Dziesiatki lat temu też oddawałam krew(na studiach dawali rózne rzeczy-czekolady,obiad) ale wtedy nikt nie wypełniał ankiet z tego co wiem obecnie pyta lekarz,wypełnia sie jakies formularze.
Nie mam pretensji ze ktos oddawał krew nie bedac swiadomym zakazu ale ta wypowiedz była bardzo dobitna:
"W tym roku chciałam oddać swoją krew, by pomóc innym.
Jednak lekarka powiedziała, że nie mogę ponieważ jest jakiś przepis mówiący o tym, że przy łuszczycy nie można:/ Nie rozumiem tego...Przecież to choroba genetyczna a nie zakażna.
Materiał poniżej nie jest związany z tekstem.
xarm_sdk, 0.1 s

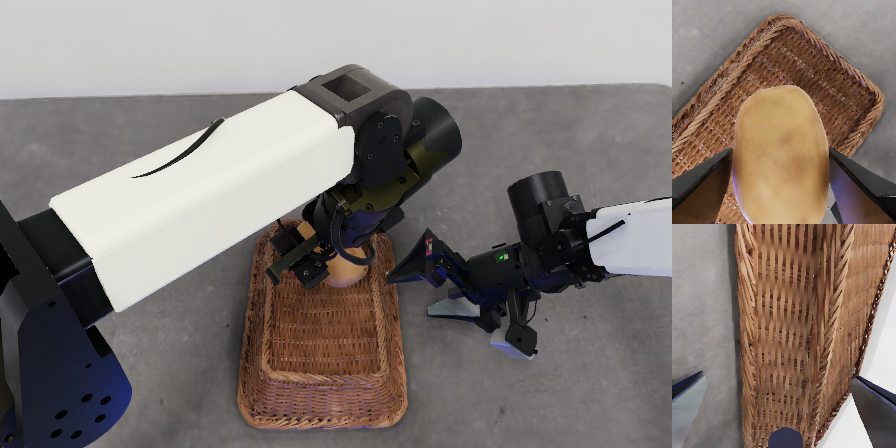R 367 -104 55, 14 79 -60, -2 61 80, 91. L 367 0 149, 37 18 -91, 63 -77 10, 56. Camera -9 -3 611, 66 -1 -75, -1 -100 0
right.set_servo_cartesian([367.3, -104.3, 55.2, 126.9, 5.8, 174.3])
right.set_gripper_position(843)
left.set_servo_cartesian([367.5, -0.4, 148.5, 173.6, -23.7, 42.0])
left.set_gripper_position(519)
Choć muszę się przyznać, że wcześniej ukryłam fakt, że ją posiadam i 3 razy oddałam krew(nie sądziłam, że to ma jakieś znaczenie). Nie stosowałam żadnych sterydów tylko lampy i małej ilości maść zrobiona w aptece(cygnolina)."
Troszke dokumentacji:
"Ponieważ temat powraca kolejny raz postanowiłem zbadać go dogłębnie.
Jak na razie ustaliłem niewiele, ale zawsze to coś
Otóż...
Podstawowym dokumentem w ww zakresie jest:
USTAWA z dnia 22 sierpnia 1997 r. o publicznej służbie krwi. (Dz. U. Nr 106, poz. 681)
W Art.16. tej Ustawy napisano:
"Minister Zdrowia i Opieki Społecznej określi, w drodze rozporządzenia:
1) wymagania zdrowotne, jakim powinien odpowiadać kandydat na dawcę krwi i dawca krwi,
2) wykaz badań lekarskich i pomocniczych badań diagnostycznych, jakim powinni być poddani kandydaci na dawców krwi i dawcy krwi,
3) przeciwwskazania do pobrania krwi, dopuszczalną ilość oddawanej krwi i częstotliwość jej oddawania,
4) szczegółowe warunki dopuszczalności zabiegu uodpornienia w celu uzyskania surowic diagnostycznych lub leczniczych preparatów krwiopochodnych."
Jak dotychczas nie powstało odpowiednie rozporządzenie MZ, ale za to w roku 2003 wprowadzono poprawki do Ustawy, m.in. powołujące Krajowe Centrum Krwiodawstwa i Krwiolecznictwa, czyniąc je odpowiedzialnym za tzw "całokształt" spraw w tym względzie.
Powstały również Regionalne Centra Krwiodawstwa, opierajace swe działania na Decyzjach i Wytycznych KCKiK. Na te dokumenty powoływał się lekarz z RCK w Opolu, z którym rozmawiałem, ale nie potrafił przytoczyć konkretnych nazw, numerów, dat ani nazwisk autorów tych dokumentów.
Nie pozostało wię nic innego jak dochodzić prawdy u źródła (tj. KCKiK). I tu niespodzianka! KCKiK od 13 marca 2004 już nie istnieje.
Kto przejął jego obowiązki i kto odpowiada za to, że chorzy na ł. są z niewiadomych powodów dyskryminowani pozostaje nadal tajemnicą. Wyjaśnienie w następnym odcinku
c.d.n.
Więc tak...
uzyskałem potwierdzenie, że
przepisy krajowe (opracowane przez KCKiK) bwzwzględnie i bezwarunkowo wykluczają, aby krwiodawcą mogła być osoba chora na jakąkolwiek postać łuszczycy.
Wg słów dr Rzymkiewicza z Instytutu Hematologii i Transfuzjologii w Warszawie (który współuczestniczył w opracowywaniu zaleceń), jest to spowodowane obecnością we krwi osób chorych na ł. nietypowych białek, swoistych immunoglobulin lub konglomeratów białkowych, których obecność w przetaczanej krwi, w pewnych przypadkach, może być niepożądana.
Koniec, kropka.
Zapis nt. ł. w polskich przepisach wprowadzono zgodnie z międzynarodowymi zaleceniami w tym zakresie. Krótko mówiąc, nie jest to polski wymysł."
sprawdzał Krzysztof Besztak-własciciel i web forum Psoriasis.